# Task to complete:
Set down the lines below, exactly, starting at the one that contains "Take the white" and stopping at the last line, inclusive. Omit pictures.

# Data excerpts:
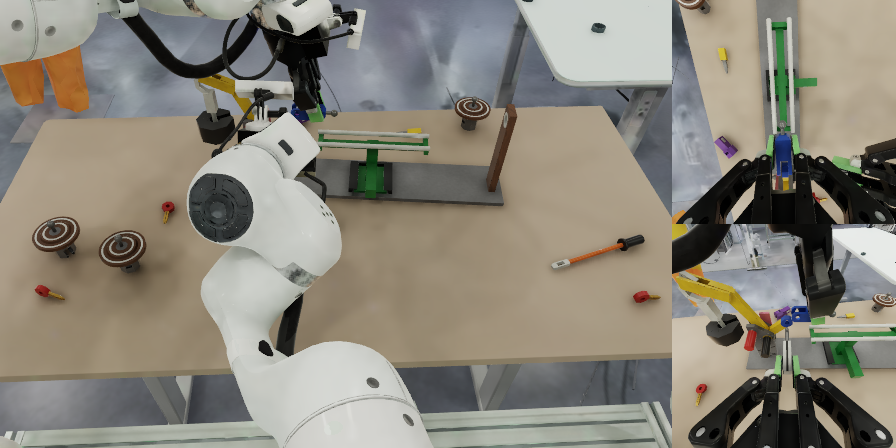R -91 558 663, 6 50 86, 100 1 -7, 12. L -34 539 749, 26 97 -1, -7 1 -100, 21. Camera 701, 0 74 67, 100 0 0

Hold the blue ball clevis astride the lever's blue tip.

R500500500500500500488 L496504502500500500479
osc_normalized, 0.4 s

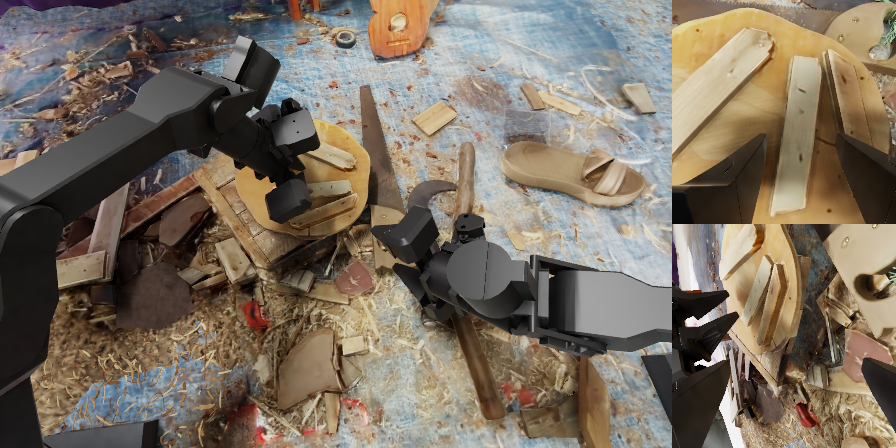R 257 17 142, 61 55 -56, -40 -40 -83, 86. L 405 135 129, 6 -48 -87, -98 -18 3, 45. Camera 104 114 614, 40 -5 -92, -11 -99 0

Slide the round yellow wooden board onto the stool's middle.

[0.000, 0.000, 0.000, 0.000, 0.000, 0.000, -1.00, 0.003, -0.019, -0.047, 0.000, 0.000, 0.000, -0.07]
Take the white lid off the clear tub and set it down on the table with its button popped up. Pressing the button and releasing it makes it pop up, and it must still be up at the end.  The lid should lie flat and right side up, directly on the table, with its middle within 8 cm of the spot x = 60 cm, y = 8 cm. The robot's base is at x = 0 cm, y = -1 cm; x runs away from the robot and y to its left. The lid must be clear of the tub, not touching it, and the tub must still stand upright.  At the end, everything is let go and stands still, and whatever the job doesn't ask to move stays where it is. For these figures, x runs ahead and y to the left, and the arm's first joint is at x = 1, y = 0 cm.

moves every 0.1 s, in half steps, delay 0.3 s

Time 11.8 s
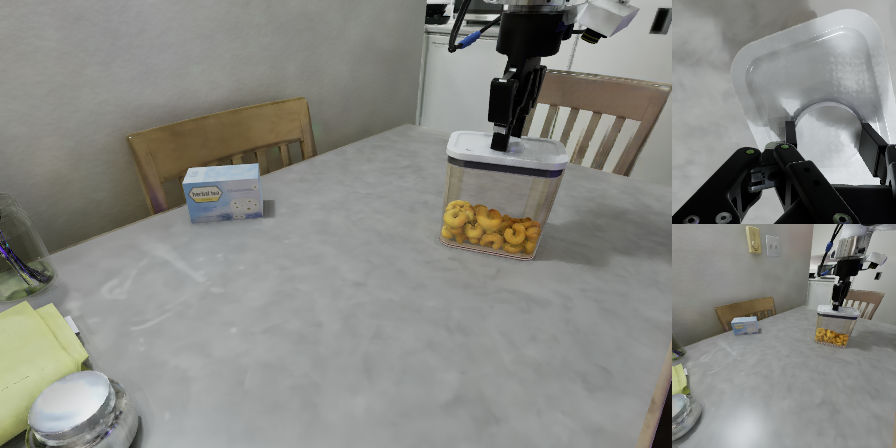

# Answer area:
Take the white lid off the clear tub and set it down on the table with its button popped up. Pressing the button and releasing it makes it pop up, and it must still be up at the end.  The lid should lie flat and right side up, directly on the table, with its middle within 8 cm of the spot x = 60 cm, y = 8 cm. The robot's base is at x = 0 cm, y = -1 cm; x runs away from the robot and y to its left. The lid must be clear of the tub, not touching it, and the tub must still stand upright.  At the end, everything is let go and stands still, and whatever the job doesn't ask to move stays where it is. For these figures, x runs ahead and y to the left, and the arm's first joint is at x = 1, y = 0 cm.

moves every 0.1 s, in half steps, delay 0.3 s

Time 11.8 s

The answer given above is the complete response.